SNR calculation with IMRPhenomHM - JAMSADIQ/LISAPopulationAnalysis GitHub Wiki
I used posterior samples for each events for all parameters, intrinsic (M, q, z, Xi1, Xi2), extrinsic(No MonteCarlo) and use script to compute the optimal SNR using lisabeta. The waveform model is IMRPhenomHM
Large mass ratio and high redshift posteriors
There are some events which have posterior samples with large mass ratio (q > 100) and redshift (z > 30) and for which SNR values are very small. These events are following.
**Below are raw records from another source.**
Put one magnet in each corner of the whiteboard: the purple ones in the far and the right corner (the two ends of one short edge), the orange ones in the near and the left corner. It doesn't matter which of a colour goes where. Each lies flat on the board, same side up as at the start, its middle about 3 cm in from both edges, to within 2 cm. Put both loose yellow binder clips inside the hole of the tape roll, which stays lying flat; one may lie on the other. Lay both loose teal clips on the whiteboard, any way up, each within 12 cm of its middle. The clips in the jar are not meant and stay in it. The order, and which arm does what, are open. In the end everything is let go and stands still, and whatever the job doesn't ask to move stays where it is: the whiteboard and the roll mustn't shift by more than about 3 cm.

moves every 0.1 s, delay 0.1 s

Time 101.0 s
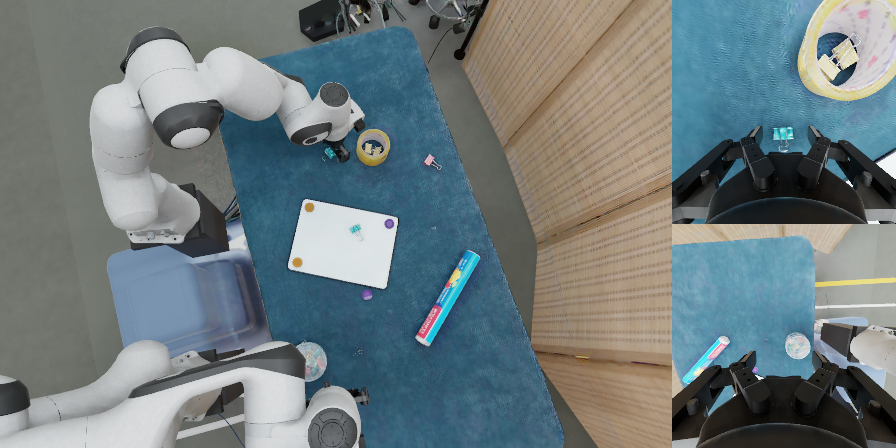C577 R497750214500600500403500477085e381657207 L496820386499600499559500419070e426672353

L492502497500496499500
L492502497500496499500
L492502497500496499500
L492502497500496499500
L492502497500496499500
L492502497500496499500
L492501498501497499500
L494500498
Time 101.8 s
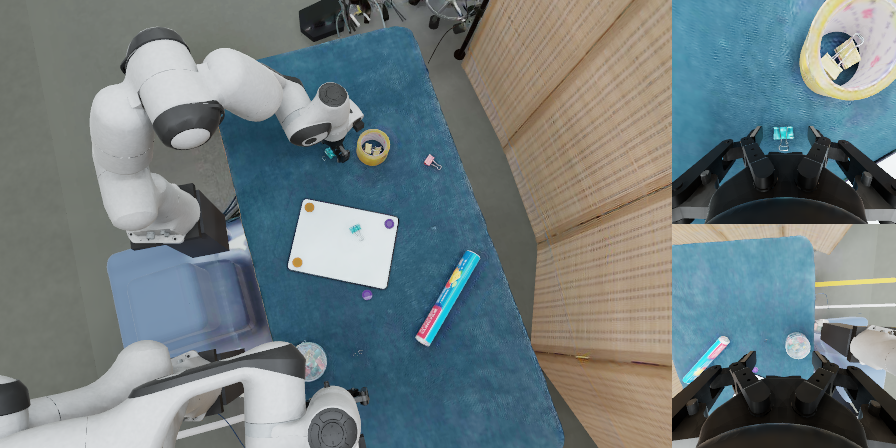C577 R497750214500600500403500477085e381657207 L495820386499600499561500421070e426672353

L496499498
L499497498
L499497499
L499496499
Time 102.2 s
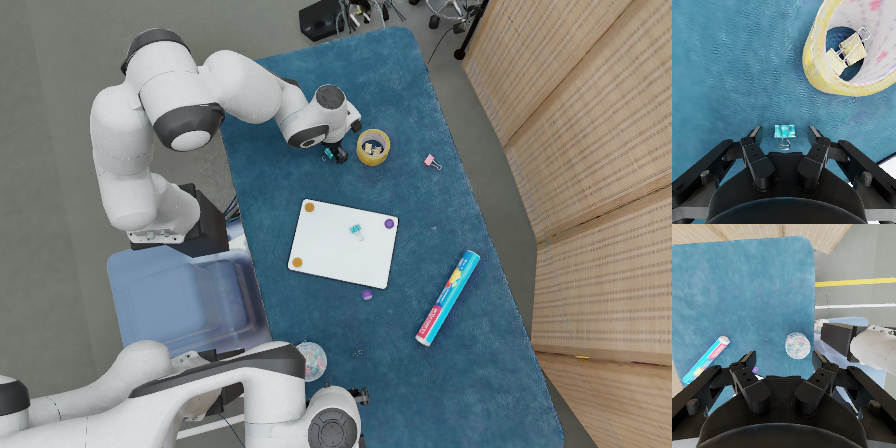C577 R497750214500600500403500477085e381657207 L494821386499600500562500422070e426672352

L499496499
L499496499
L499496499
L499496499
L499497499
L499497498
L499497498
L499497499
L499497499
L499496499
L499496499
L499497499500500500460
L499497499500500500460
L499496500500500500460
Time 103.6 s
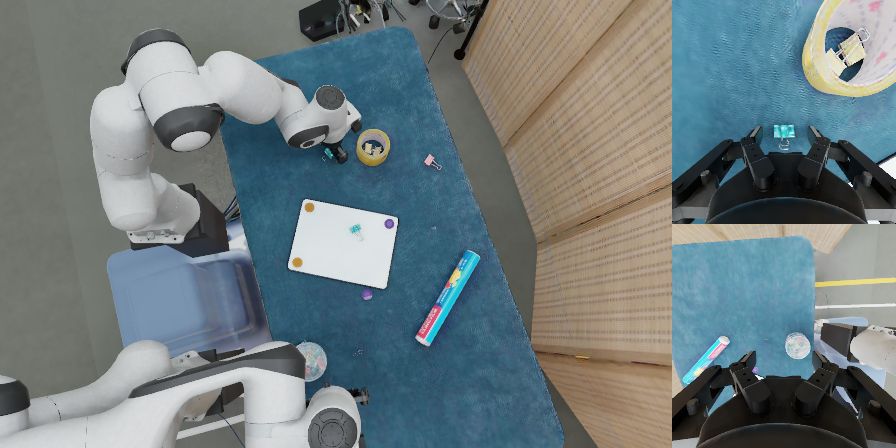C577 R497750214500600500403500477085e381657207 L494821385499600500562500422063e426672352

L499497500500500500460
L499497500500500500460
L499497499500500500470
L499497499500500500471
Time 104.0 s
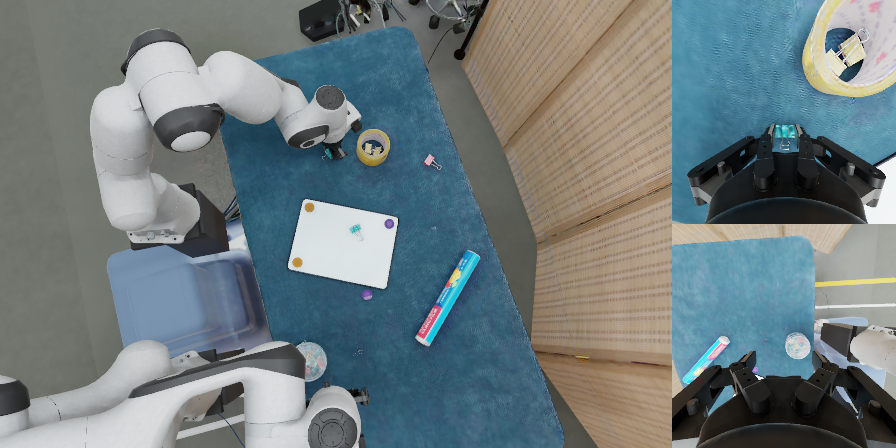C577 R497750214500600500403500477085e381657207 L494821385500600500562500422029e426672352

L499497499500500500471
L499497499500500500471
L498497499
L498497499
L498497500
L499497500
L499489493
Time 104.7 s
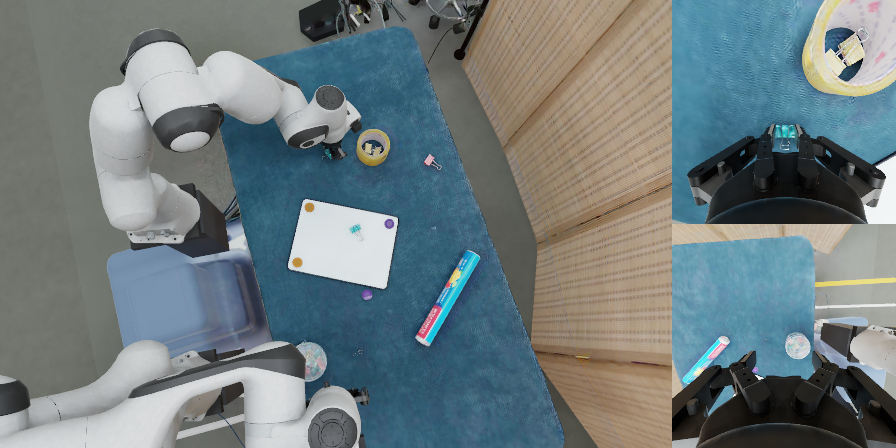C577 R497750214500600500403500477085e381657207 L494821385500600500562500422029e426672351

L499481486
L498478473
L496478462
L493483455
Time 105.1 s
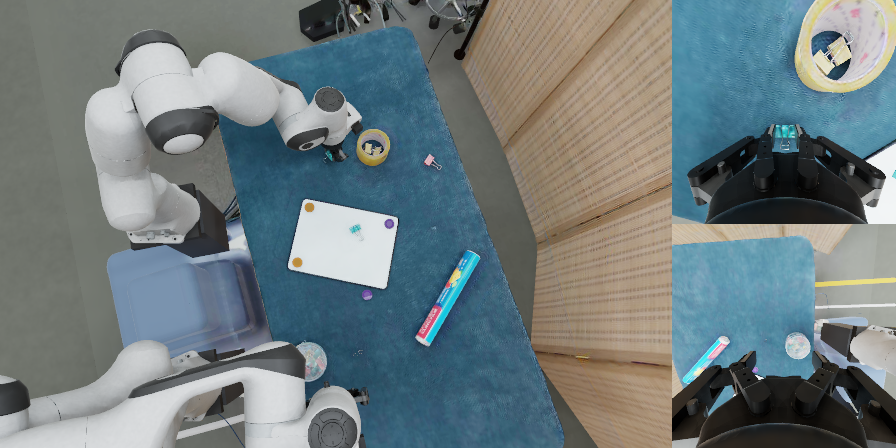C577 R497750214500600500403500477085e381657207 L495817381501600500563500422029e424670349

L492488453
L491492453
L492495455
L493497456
- catalog_1_yrs.txt.92.87.h5
- catalog_1_yrs.txt.92.195.h5
- catalog_1_yrs.txt.92.332.h5
- catalog_1_yrs.txt.92.377.h5
The plots for SNR as function of mass ratio and redshift are here
Posteriors with nan SNR
There are few samples in events below where SNR output was nan. I add the index of that parameter from .h5 file. I notices that if I change "timetomerger_max" in my waveform_params_mbhb dictionary (from default value 4 to value 1), these parameters give reasonable SNR value but than some other parameter values give nan and I did not understand that part.
- catalog_1_yrs.txt.92.203.h5 , index 6600
- catalog_1_yrs.txt.92.15.h5 , index 27132
- catalog_1_yrs.txt.92.172.h5 , index 6657
- catalog_1_yrs.txt.92.119.h5 , index 11695
The one common features in SNRs on samples for these files is that there are few SNR values which are too high compared to the most other samples and one event plot is here to check it.